No one disputes the power of the Court to set aside a decree made in a suit under Order XXXVII of the Code under Rule 4 thereof. The question is what kind of a decree can be set aside by the Court. The facts in Rajni Kumar would show that summons for judgments sent to the defendant there by RP AD were deemed to be served upon the defendant, who did not appear on the date for answering the summons for judgment, leading to the suit being decreed ex parte on 12.08.1999. Here, it is not a case of a decree being passed because the defendant did not have opportunity to answer the summons for judgment or he defaulted. The defendant did answer the summons and secured unconditional leave from the Trial Court. On the plaintiff's revision, this Court converted the leave into a conditional one, the conditions whereof were not complied with by the defendant. This would entitle the plaintiff to judgment forthwith under Order XXXVII Rule 3(6)(b) of the Code. Still, the Trial Court in this case took note of the orders passed by this Court in Civil Revision No.14 of 2015 and went into the legal question if the suit was indeed competent under Order XXXVII of the Code, answering it for the plaintiff for reasons assigned. Now, it is not the office of the present revision to see if reasons assigned to hold that the suit was competent under Order XXXVII of the Code, are well founded or not; or, even if there is a jurisdictional error.
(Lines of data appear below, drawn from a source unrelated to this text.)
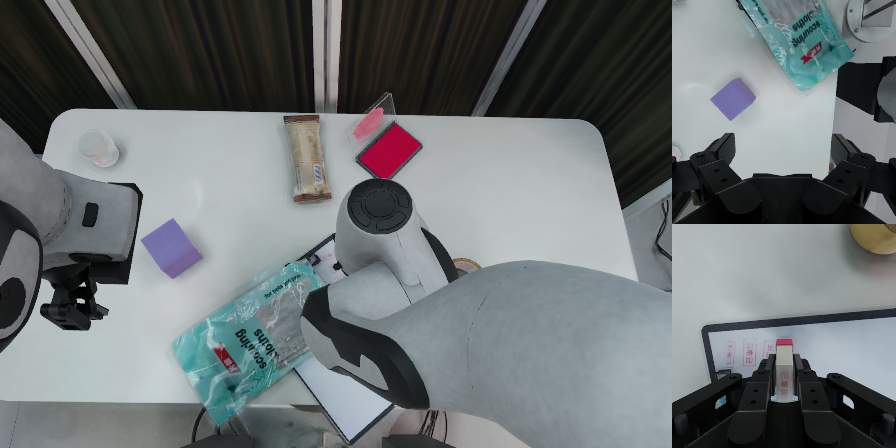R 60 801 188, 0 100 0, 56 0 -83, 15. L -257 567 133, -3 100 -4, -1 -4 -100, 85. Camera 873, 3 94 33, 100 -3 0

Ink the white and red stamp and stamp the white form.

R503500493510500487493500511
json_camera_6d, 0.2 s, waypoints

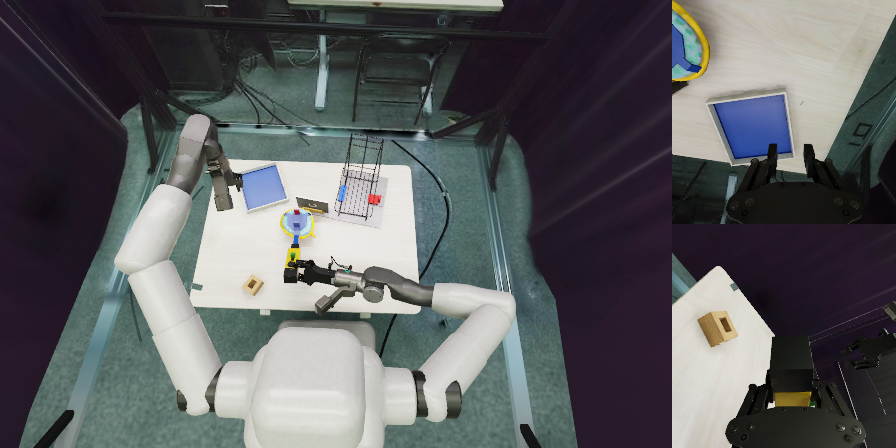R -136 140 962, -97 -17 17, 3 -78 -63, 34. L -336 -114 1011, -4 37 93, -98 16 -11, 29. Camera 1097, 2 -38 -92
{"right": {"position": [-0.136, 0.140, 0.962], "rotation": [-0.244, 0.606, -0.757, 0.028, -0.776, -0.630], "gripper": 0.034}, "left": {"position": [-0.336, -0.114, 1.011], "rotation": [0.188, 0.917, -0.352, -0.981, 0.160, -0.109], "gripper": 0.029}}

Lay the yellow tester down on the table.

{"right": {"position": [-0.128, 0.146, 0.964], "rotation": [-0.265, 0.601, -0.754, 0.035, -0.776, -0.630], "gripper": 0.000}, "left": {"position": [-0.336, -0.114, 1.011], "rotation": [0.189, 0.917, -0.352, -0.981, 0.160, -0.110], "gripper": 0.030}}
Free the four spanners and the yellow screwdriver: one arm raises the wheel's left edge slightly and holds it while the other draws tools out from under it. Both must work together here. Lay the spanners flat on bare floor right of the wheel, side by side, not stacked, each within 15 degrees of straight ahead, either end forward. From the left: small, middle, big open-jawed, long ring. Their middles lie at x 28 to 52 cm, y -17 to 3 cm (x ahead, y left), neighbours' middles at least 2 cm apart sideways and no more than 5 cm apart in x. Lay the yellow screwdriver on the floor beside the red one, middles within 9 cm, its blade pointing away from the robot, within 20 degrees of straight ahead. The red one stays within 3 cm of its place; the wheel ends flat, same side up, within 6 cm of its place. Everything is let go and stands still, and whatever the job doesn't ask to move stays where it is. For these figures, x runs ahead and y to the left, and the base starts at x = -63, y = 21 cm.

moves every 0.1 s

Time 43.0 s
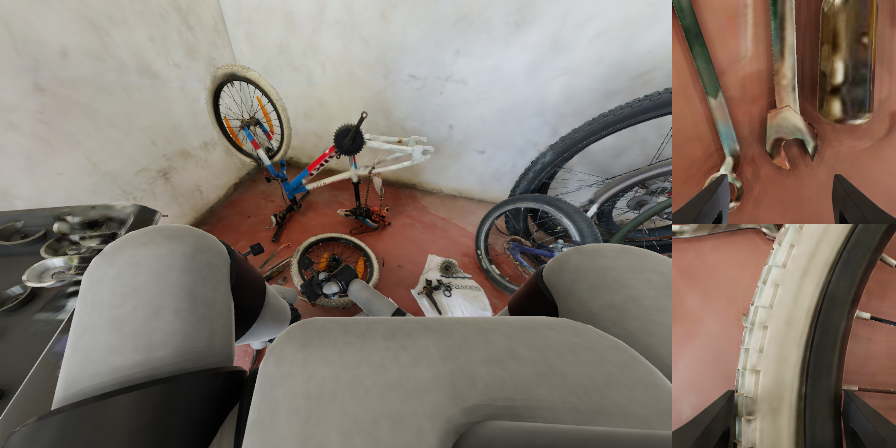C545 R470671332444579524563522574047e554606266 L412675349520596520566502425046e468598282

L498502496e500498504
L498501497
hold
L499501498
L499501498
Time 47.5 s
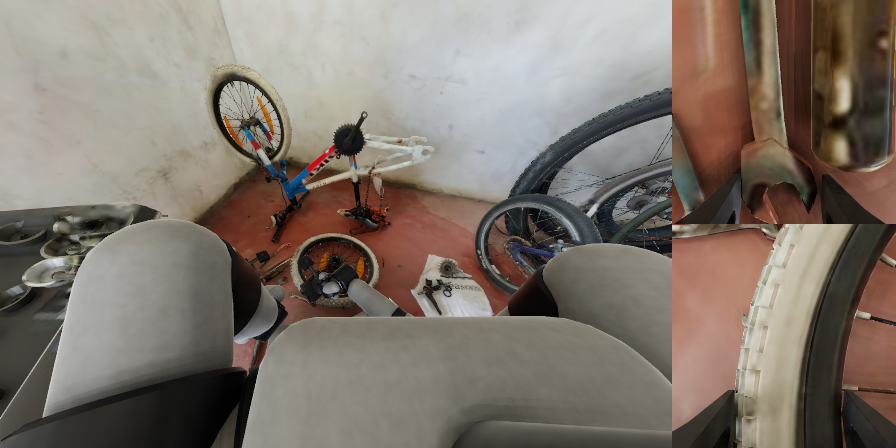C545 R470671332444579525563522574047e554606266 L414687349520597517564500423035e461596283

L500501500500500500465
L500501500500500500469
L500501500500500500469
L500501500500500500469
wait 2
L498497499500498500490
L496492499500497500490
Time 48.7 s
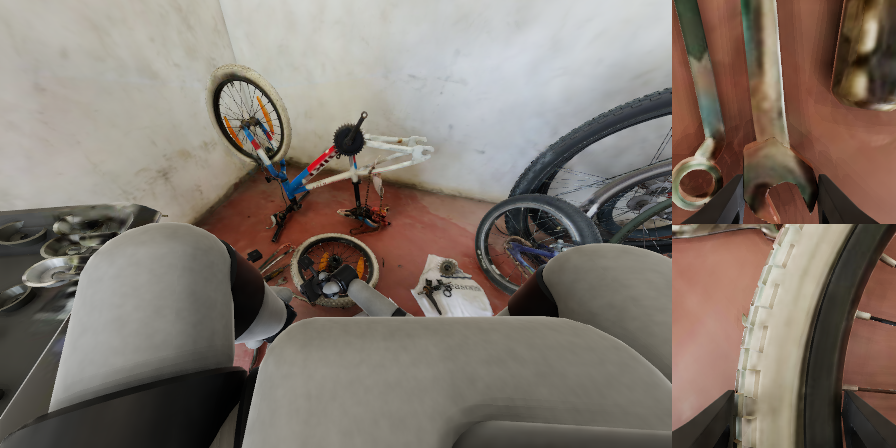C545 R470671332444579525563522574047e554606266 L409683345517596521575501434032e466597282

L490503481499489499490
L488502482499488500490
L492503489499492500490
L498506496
That could be done in an appeal carried from the judgment and decree passed in the suit; not in a Revision from the order passed on the application under Order XXXVII Rule 4 of the Code. 14. So far as this revision is concerned, what we find is that the application under Order XXXVII Rule 4 of the Code was not competent because the judgment and decree dated 21.02.2018 passed in the suit is in no manner ex parte, but one on merits, where terms of the conditional leave were violated by the defendant. 15. We, therefore, do not find any good ground to admit this revision to hearing and dismiss the same.